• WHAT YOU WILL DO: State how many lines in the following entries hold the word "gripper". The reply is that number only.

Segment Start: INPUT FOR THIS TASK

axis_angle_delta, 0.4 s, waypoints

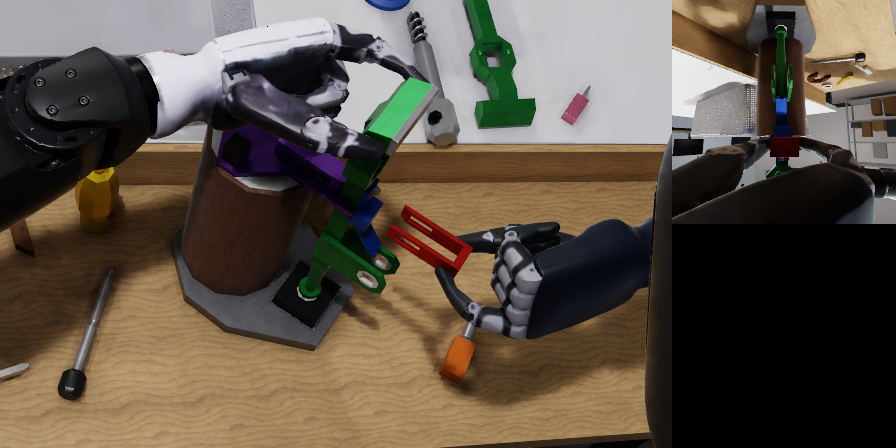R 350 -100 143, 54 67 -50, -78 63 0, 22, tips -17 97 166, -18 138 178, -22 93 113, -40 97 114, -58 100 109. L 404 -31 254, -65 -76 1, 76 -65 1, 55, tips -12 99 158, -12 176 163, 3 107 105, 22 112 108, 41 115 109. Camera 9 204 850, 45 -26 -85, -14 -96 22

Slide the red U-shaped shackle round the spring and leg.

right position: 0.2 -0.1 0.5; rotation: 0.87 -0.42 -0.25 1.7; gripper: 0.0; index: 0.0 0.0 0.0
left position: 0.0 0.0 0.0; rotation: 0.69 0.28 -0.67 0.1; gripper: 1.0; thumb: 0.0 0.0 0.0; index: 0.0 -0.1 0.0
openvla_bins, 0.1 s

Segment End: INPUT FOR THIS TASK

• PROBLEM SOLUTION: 2